Moscow has taken note of the speech of US Under Secretary of State John R. Bolton, which he made at the Conference on Disarmament in Geneva setting forth the main elements of the policy of the administration of George W. Bush in the area of international security and disarmament. Russia shares the understanding of the need for the maximum concentration of the international community's efforts on the fight against international terrorism and on counteraction against new threats and challenges. Likewise one cannot but agree with the US proposals for the building-up of efforts to strengthen the internationally recognized nonproliferation standards and regimes, and to prevent the slightest possibility of weapons of mass destruction being turned into an instrument of blackmail and terror.
Yet Moscow is convinced that the most important aspect of the consolidation of strategic stability and international security under today's conditions must be the preservation and strengthening of the existing arms control and nonproliferation treaties and agreements.

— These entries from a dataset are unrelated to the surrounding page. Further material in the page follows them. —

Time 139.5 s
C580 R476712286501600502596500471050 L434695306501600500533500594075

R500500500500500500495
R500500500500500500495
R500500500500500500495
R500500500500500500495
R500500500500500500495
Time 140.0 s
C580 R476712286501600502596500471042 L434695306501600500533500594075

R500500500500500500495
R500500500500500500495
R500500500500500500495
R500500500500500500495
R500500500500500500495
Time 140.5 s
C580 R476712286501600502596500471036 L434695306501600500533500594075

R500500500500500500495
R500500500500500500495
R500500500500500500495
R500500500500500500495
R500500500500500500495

At the same time a whole series of US approaches to disarmament problems - and they found again their reflection in the Bolton speech - objectively complicate the situation, and undermine the international legal system in the disarmament field. It is the United States' decision to withdraw from the ABM Treaty of 1972, which Russia considers erroneous. It is the unwillingness of Washington to ratify the START-2 Treaty, and the Comprehensive Nuclear Test Ban Treaty, its rejection of the continuation of work on the verification mechanism under the Convention on the Prohibition of Biological Weapons. In spite of the support by the overwhelming majority of countries for the start of the negotiation process on averting an arms race in outer space at the Conference on Disarmament, in fact the US alone does not see any need for this.

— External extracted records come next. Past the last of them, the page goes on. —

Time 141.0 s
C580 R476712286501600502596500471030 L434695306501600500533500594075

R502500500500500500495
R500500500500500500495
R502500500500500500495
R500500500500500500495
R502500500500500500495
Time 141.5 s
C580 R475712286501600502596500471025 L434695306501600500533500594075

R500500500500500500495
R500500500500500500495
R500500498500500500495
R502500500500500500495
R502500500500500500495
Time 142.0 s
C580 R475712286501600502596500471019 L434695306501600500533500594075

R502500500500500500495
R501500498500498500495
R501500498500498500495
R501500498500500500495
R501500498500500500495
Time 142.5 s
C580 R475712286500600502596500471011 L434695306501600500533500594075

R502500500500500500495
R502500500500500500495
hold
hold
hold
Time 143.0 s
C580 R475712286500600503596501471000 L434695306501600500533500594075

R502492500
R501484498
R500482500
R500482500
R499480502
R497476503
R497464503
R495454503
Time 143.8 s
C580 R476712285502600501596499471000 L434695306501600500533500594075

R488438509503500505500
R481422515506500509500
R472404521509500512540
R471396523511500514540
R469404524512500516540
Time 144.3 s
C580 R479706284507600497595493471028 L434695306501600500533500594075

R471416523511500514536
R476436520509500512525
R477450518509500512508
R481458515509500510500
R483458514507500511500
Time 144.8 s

Russia regards the Conference on Disarmament as a unique international negotiation forum for the elaboration of universal disarmament agreements. In the conditions of globalization we see no way of dealing with international problems except on the basis of extensive cooperation among states. We once again declare our readiness for the search of mutually acceptable solutions as to the commencement of the substantive work of the Conference in the spirit of the compromise proposals already made by the Russian side on the program of work.